My own panel was the last of the day, consisting of myself along with Adrian Goldsworthy, Tom Williams, David Donachie and Iain Gale, all fantastic authors. David was a great chair, and we talked about some of the challenges of creating believable historical fiction at the same time as spinning a story that readers will enjoy. I loved it and would have been happy to sit down afterwards to carry on the discussion.
The last talk was given by Lord Ashdown about his book “Nein! Standing up to Hitler 1935-44” which blows away the commonly held belief that there was little resistance to Hitler among his own people. It was a story of lost opportunities which led to tragedy and I bought that one on the day.
In the outer marquee were book stalls, an exhibition of war art and a variety of information stands and endless opportunities to talk. I spent most of the weekend talking and listening; it isn’t often I get the chance to spend time with a group of people who are just as passionate about history as I am and I loved every minute of it.
There are probably one or two things to be learned for next year. Food was genuinely a bit of a problem; the programme was very intensive and it was difficult to leave to get food. This was fine on the first day where there seemed to be a variety of food stands but on the Saturday and Sunday there was only the crepe van, who heroically fed the entire event. I suspect the weather, which was cold, and on Saturday very wet, kept them away but I wonder if it caused some people to leave to get lunch and perhaps not to come back or to miss some of the talks because of it.
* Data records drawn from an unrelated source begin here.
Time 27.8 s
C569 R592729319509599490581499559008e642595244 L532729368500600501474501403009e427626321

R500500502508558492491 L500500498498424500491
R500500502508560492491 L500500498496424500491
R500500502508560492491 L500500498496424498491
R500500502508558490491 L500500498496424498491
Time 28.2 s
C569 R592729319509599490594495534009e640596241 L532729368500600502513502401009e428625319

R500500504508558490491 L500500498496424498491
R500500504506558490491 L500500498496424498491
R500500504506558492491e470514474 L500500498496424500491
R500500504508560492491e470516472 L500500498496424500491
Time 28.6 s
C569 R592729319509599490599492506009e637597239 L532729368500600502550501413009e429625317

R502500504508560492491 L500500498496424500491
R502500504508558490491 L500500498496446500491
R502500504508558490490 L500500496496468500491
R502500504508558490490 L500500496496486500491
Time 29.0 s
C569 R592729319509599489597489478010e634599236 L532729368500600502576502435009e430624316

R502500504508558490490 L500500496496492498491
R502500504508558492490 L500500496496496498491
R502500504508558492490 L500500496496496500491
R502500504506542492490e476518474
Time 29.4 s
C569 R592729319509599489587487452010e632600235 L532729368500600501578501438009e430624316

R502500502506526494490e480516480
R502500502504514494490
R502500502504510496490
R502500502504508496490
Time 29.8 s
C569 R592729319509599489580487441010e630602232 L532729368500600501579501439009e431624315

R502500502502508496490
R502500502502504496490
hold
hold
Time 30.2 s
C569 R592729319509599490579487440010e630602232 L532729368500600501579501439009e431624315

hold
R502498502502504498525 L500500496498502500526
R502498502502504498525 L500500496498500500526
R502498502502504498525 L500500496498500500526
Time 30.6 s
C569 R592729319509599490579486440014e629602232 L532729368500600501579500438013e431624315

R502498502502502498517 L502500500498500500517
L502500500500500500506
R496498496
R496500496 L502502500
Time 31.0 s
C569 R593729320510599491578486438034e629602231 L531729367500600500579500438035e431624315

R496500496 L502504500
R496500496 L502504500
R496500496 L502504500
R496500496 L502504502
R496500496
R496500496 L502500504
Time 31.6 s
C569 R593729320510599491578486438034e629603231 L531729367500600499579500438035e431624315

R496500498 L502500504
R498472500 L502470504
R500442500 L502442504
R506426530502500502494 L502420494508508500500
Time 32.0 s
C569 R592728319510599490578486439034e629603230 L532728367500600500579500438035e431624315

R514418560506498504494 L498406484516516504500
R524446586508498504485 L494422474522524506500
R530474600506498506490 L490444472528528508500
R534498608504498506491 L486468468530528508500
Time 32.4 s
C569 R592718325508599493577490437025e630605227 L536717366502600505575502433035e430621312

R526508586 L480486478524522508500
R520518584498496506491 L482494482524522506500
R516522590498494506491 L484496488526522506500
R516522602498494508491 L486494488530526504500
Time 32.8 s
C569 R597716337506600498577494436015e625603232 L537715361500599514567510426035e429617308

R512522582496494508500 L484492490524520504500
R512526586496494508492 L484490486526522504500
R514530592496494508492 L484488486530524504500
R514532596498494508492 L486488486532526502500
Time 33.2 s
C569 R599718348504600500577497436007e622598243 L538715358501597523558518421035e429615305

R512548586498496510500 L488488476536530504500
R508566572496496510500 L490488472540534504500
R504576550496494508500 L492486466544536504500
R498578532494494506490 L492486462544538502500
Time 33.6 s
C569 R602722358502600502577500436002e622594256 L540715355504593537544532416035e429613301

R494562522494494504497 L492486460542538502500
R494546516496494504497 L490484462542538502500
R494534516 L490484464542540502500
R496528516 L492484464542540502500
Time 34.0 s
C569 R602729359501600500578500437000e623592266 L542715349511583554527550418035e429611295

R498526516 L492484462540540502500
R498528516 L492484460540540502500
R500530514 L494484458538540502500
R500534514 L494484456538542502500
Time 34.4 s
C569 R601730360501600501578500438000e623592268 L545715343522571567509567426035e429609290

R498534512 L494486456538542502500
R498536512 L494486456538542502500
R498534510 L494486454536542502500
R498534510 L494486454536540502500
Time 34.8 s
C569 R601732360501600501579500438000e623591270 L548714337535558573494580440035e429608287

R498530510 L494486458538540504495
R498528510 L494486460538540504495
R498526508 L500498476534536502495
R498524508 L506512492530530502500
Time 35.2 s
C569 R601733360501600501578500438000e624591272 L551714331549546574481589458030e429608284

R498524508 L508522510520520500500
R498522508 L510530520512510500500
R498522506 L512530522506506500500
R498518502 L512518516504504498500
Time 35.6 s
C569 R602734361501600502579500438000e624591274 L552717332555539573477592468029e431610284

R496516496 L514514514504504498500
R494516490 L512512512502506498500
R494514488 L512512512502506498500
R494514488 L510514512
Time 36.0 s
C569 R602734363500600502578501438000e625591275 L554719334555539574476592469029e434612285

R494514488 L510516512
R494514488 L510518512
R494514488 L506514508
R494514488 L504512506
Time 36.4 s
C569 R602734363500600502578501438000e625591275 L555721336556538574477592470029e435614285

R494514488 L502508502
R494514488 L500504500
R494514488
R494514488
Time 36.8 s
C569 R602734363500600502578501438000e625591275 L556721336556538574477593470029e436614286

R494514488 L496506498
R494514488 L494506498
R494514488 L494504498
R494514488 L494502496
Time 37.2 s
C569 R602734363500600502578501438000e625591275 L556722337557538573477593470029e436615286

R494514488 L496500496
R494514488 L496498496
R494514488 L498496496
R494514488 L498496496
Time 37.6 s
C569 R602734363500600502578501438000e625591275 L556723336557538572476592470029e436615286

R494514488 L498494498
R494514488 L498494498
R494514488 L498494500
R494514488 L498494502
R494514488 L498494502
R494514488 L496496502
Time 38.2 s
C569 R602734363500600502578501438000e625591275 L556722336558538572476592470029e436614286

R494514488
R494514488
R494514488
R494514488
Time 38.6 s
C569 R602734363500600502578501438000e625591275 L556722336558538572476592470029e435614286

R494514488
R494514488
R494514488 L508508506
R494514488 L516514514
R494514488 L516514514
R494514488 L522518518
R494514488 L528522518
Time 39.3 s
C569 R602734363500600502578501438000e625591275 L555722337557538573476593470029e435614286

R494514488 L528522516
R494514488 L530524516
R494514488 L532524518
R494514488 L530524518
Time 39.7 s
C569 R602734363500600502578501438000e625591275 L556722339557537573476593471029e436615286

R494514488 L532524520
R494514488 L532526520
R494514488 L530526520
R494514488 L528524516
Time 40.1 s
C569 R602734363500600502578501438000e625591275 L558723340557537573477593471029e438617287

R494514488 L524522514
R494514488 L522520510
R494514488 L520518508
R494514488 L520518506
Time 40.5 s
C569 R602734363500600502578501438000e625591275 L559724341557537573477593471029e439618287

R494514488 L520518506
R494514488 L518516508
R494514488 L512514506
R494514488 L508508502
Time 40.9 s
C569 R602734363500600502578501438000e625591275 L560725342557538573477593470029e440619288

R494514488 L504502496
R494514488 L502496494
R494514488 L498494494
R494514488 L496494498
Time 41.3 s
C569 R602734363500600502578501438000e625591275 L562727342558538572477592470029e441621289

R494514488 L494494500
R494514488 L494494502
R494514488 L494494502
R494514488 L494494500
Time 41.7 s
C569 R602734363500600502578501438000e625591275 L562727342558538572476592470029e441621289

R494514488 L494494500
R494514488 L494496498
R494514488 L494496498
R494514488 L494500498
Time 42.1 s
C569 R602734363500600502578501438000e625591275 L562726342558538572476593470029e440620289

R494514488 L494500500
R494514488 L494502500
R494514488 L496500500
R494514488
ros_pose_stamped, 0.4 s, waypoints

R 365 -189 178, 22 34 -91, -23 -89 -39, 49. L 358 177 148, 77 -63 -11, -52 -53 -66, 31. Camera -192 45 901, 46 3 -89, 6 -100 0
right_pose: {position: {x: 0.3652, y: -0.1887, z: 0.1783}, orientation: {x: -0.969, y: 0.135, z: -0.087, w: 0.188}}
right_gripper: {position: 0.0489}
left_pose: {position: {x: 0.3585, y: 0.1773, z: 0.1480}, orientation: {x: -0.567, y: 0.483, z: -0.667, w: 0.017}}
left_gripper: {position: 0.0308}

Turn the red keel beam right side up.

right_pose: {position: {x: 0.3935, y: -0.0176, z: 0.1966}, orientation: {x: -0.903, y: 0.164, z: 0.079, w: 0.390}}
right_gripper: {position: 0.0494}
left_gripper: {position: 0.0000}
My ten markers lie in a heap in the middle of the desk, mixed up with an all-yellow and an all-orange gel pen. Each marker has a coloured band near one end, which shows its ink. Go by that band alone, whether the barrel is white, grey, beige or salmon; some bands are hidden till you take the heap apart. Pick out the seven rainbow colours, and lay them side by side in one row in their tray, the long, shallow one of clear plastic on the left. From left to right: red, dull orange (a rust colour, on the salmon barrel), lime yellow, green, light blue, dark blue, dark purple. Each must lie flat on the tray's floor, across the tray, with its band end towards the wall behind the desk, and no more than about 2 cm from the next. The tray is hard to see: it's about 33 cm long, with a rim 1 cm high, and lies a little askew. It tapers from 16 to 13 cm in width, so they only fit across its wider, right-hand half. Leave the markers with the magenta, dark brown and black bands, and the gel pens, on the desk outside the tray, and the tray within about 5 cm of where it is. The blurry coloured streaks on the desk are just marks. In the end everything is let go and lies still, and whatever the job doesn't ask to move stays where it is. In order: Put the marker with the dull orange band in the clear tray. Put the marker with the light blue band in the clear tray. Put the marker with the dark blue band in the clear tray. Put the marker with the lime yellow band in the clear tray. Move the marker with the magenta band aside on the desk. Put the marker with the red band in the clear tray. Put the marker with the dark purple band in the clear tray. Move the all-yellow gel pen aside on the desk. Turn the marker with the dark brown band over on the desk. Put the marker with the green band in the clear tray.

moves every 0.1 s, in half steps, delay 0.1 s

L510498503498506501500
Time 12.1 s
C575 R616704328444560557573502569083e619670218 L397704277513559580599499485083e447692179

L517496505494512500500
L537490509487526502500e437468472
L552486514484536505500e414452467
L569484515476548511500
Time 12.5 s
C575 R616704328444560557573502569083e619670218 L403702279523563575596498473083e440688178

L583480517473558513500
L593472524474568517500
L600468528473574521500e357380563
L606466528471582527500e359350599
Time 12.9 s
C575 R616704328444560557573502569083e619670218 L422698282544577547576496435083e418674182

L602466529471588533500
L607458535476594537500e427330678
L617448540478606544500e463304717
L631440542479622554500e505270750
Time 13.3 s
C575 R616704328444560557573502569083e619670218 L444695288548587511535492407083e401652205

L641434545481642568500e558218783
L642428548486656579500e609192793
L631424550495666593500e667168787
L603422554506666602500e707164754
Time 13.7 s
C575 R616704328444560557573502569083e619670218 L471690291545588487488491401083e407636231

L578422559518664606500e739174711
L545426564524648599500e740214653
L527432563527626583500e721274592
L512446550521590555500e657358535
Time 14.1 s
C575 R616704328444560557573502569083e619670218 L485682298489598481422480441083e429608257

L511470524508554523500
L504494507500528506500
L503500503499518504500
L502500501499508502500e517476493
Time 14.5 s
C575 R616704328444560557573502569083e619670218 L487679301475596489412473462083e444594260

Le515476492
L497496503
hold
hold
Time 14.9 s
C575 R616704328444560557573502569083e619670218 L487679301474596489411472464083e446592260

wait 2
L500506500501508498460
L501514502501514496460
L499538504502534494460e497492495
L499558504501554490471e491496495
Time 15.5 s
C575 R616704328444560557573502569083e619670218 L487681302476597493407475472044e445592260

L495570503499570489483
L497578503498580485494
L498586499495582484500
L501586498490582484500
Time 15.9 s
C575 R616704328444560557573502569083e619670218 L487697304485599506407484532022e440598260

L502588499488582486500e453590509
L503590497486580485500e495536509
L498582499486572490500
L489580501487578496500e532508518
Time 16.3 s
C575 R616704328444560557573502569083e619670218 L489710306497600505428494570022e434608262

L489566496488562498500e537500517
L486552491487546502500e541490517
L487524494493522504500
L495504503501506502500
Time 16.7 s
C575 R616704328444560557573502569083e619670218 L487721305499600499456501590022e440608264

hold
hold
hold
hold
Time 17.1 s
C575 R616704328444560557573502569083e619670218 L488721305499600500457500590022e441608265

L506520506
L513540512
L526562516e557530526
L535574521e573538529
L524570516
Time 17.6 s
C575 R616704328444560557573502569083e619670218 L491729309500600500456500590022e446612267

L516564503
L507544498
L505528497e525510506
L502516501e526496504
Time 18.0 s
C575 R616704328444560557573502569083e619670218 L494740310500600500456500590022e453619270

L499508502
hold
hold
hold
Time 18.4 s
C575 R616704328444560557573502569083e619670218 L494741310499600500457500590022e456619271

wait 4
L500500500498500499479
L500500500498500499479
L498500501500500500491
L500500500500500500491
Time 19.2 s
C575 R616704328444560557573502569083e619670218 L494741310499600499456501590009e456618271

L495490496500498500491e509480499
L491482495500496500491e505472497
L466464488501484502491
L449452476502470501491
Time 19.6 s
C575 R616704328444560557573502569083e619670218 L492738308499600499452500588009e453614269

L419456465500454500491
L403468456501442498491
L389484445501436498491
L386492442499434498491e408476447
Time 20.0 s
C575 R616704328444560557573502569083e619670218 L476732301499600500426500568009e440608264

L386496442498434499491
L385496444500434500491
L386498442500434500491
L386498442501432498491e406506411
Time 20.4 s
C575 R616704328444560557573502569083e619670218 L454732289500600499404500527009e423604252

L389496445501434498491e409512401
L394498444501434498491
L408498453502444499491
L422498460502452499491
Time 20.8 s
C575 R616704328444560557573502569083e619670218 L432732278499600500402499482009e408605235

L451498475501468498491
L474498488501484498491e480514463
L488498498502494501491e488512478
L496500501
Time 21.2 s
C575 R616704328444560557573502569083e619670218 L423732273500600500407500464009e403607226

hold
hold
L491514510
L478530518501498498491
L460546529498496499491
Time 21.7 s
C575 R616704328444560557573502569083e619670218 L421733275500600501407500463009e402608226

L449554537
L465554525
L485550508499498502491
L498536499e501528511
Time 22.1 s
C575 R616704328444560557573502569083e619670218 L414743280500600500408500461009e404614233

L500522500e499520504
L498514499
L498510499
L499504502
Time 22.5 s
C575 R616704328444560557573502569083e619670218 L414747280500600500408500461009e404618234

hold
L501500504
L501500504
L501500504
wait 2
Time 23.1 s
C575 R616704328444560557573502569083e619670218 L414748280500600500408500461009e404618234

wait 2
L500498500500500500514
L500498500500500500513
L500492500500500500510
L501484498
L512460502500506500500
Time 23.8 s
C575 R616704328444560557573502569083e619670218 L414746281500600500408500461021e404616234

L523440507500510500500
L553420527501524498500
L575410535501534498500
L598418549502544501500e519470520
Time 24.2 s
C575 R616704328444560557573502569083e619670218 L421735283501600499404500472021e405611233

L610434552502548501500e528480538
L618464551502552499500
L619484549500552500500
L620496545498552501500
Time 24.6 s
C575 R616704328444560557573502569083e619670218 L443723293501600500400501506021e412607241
It was a pity that the two evening concerts were not a success. I wasn’t able to get to the first one as it coincided with Richard’s train arriving and I had to pick him up, but I gather it was so poorly attended that the second one, on the Saturday, was cancelled. This was a real shame but I suspect it was a combination of the cold, wet weather and the problem of food once again; once people leave a venue to find dinner it is hard to get them back again. I’m hoping that it doesn’t put the organisers off the idea of the evening concerts, I think it’s a great one, it’s just the timing that needs looking at.
None of these minor blips detracted from my enjoyment of the event. The speakers were excellent, the discussions lively and everybody I met was friendly. I had been a bit concerned that my mathematician husband would be bored but he had a great time and is definitely keen to come back next year.
I met so many great people it’s impossible to list them all although a few stood out. Carl and Gail Christie (who travelled all the way from Canada for the event), Charles Esdaile, Sinead Allen, Robert Pocock, Andrew Lacey (a fellow undergraduate with me back in the early eighties), Ian Blance (whose organisational skills are astonishing) all the great writers on my panel but especially Tom Williams (read his books, they’re awesome) and of course Jacqueline Reiter. Thanks to everybody we met for being friendly, welcoming and really interesting. In the end, it’s the people who make events like this such a success.
I sincerely hope that the Malvern Festival of Military History goes from strength to strength. I intend to be a regular visitor and want to extend my thanks and congratulations to Ian Blance and Enlightenment Events for a marvellous weekend. Well done.